Data Pre-Processing and Customized Onto-Graph Construction for Knowledge Extraction in Healthcare Domain of Semantic Web
Author(s) -
P Monika,
G. T. Raju
Publication year - 2019
Publication title -
international journal of innovative technology and exploring engineering
Language(s) - English
Resource type - Journals
ISSN - 2278-3075
DOI - 10.35940/ijitee.k1423.0981119
Subject(s) - computer science , raw data , missing data , imputation (statistics) , graph , data mining , knowledge extraction , semantic web , information retrieval , external data representation , artificial intelligence , natural language processing , machine learning , theoretical computer science , programming language
Present electronic world produces enormous amount of data every second in various formats, especially in healthcare units. To efficiently utilize the available data by representing it in the machine readable form, the concept of Semantic web stepped in progressing towards automated knowledge discovery process. In this paper, comprehensive pre-processing techniques have been proposed for preparing the raw data to be presentable in structured format so as to construct the onto-graph for selected features in a health care domain. Cluster based Missing Value Imputation Algorithm (CMVI) has been proposed to enhance the quality of the imputed data which is the most important step during data pre-processing.

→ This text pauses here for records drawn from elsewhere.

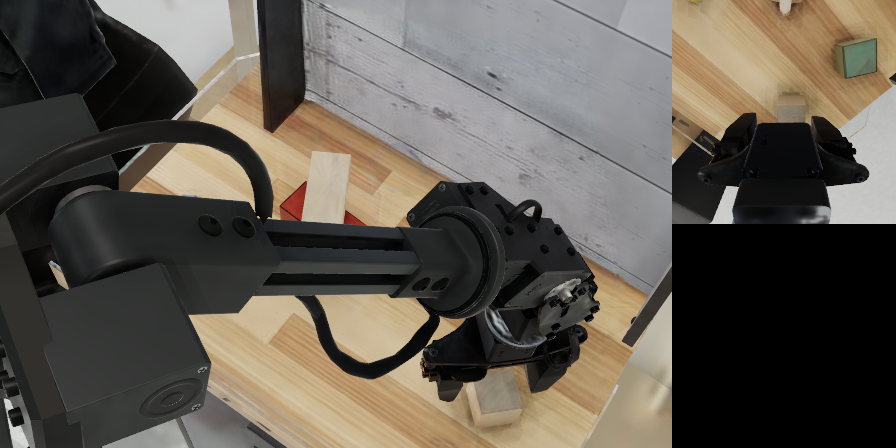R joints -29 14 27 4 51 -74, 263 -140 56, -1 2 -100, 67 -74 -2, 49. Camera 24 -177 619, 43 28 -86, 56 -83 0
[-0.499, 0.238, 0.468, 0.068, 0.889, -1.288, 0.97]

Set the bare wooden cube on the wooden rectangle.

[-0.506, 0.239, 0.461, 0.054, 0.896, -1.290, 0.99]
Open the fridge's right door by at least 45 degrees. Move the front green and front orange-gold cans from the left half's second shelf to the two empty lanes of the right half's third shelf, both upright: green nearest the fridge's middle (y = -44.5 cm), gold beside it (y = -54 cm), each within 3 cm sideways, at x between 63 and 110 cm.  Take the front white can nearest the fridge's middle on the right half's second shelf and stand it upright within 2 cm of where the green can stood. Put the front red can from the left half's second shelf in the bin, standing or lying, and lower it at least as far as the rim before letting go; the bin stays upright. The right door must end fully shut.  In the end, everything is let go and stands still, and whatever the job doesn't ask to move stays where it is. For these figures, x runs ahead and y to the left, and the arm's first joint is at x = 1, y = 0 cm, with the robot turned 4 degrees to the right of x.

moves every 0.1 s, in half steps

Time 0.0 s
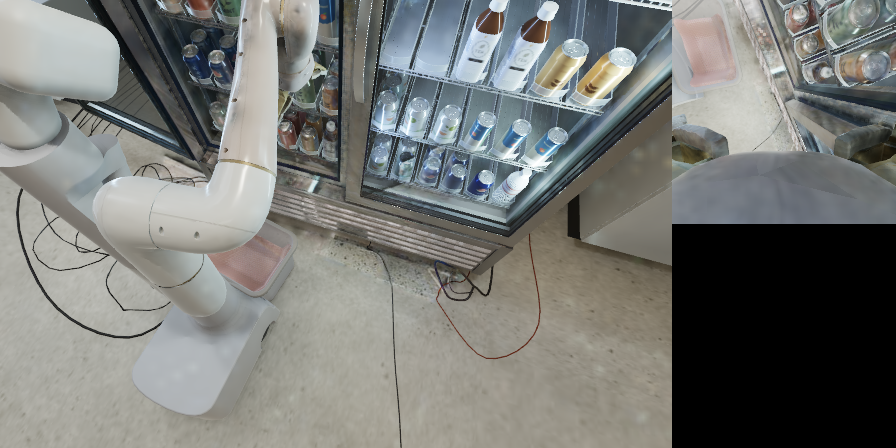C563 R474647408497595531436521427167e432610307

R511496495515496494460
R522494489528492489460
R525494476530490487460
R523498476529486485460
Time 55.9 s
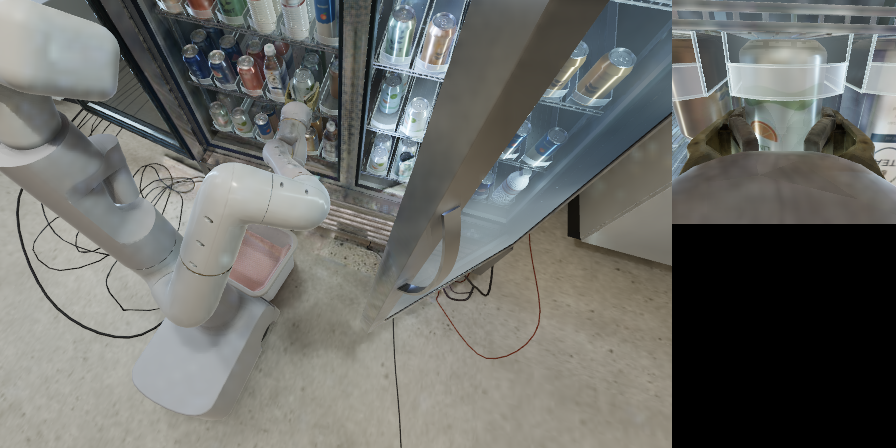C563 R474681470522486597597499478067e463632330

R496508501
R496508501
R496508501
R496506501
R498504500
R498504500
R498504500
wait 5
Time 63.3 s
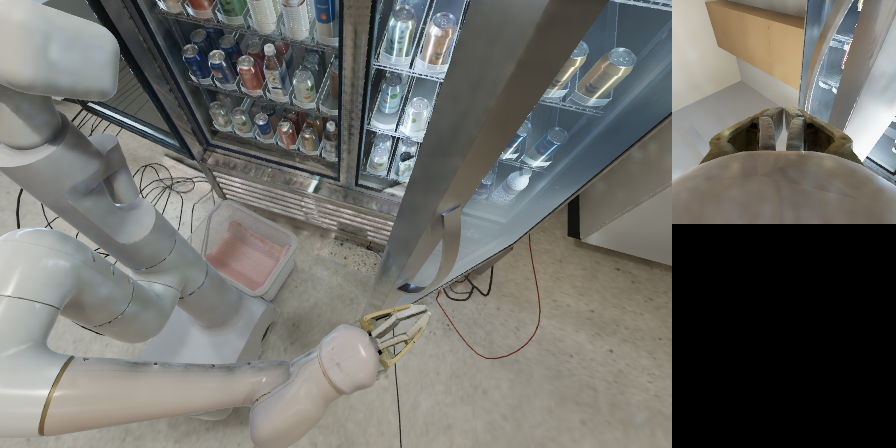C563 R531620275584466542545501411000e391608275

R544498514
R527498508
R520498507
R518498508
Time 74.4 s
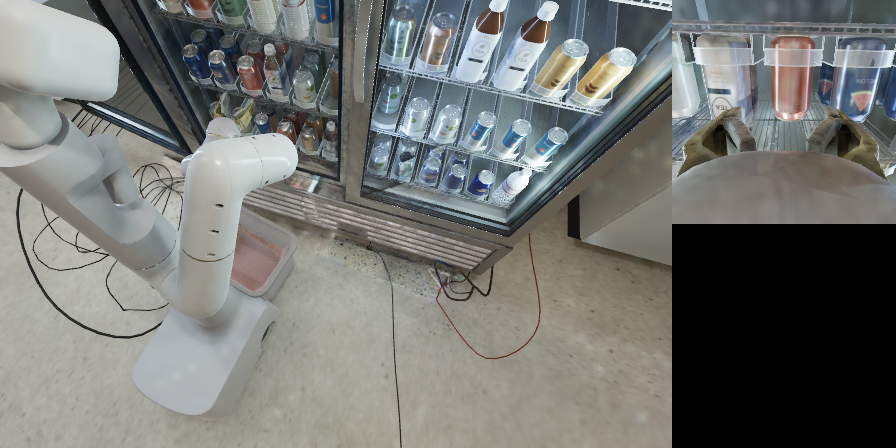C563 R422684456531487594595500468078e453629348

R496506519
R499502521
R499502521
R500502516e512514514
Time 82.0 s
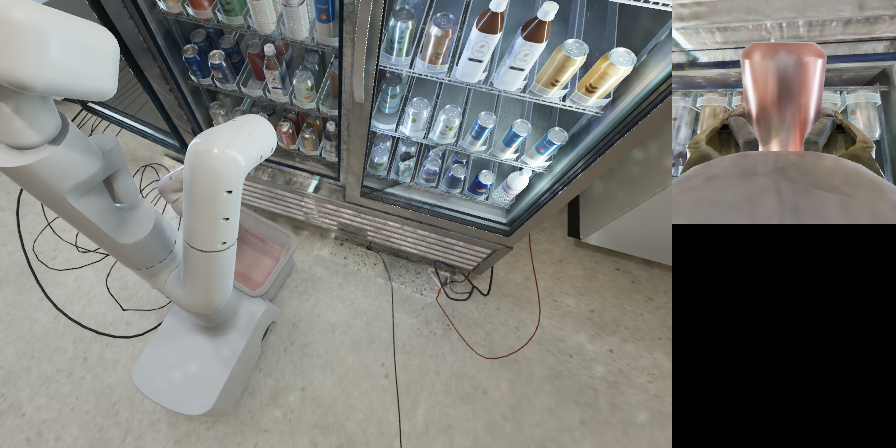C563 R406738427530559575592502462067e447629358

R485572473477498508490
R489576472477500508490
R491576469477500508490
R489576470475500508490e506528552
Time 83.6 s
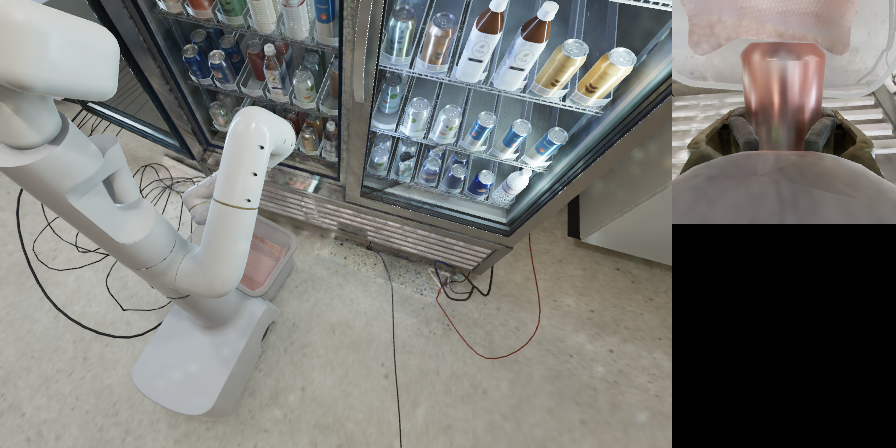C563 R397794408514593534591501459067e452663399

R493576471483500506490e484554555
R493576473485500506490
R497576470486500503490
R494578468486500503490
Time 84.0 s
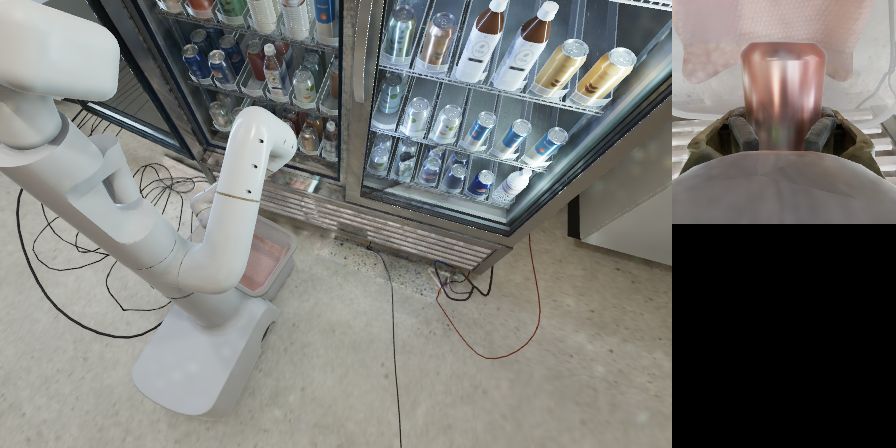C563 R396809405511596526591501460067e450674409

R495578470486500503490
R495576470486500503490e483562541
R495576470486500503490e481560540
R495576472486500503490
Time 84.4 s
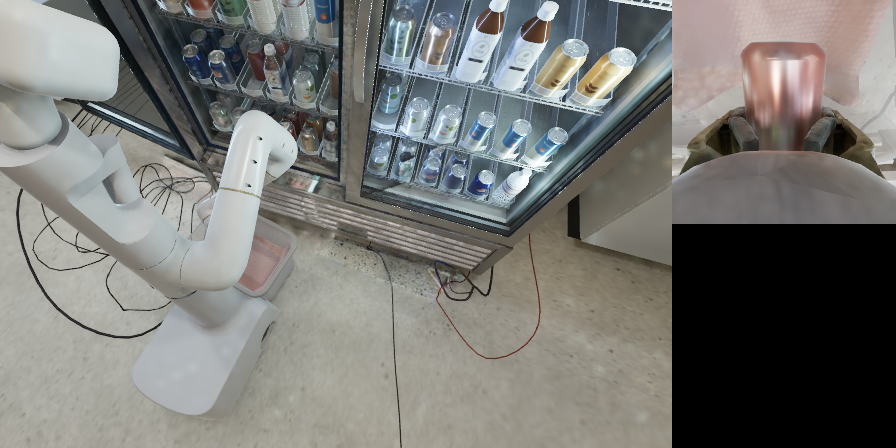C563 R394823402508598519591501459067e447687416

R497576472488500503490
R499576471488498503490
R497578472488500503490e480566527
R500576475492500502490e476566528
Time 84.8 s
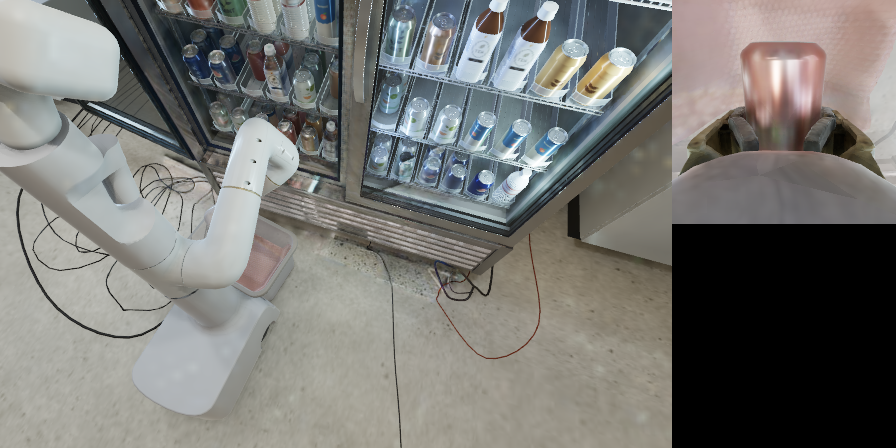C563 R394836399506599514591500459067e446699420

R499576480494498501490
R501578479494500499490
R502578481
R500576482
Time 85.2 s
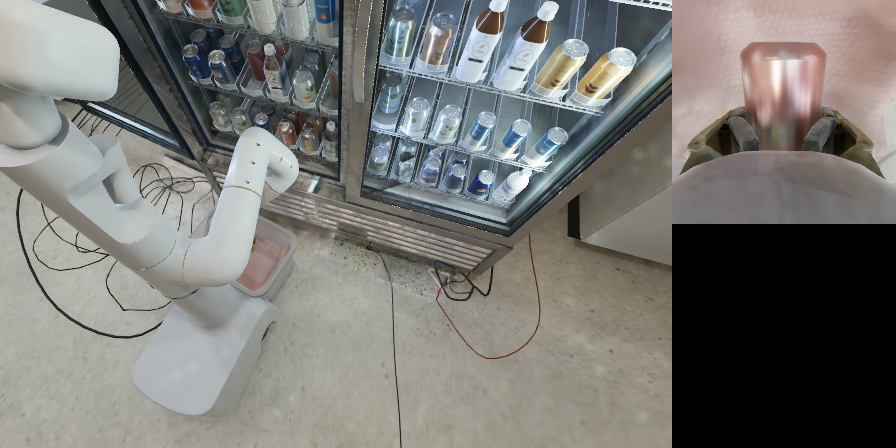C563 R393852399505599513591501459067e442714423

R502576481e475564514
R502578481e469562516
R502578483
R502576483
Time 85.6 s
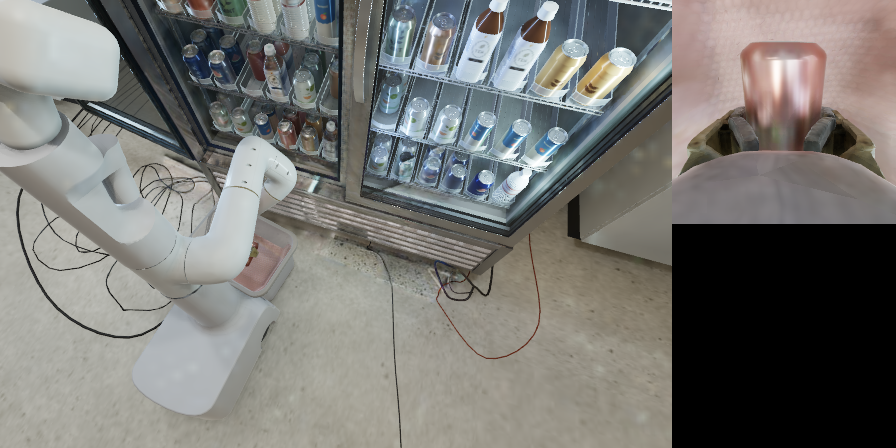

Missing values were randomly induced into the Pima Indian Diabetic dataset with the missing ratio of 1%, 3% and 5% for each attribute up to 50% of the attributes in the original diabetic dataset. The experimental observations reveal that the quality of the pre-processed data is better compared to raw, unprocessed data in terms of imputation accuracy measured against coefficient of determination (R2 ), Index of agreement (d2 ) and Root Mean Square Error (RMSE).Documented results proved that the proposed techniques are comparatively superior than the traditional approaches with increased R2 & d2 and decreased RMSE scores. Further, importance of knowledge graph and various ontological representation types are discussed in short as construction of .owl file is the first step towards automation in semantic web.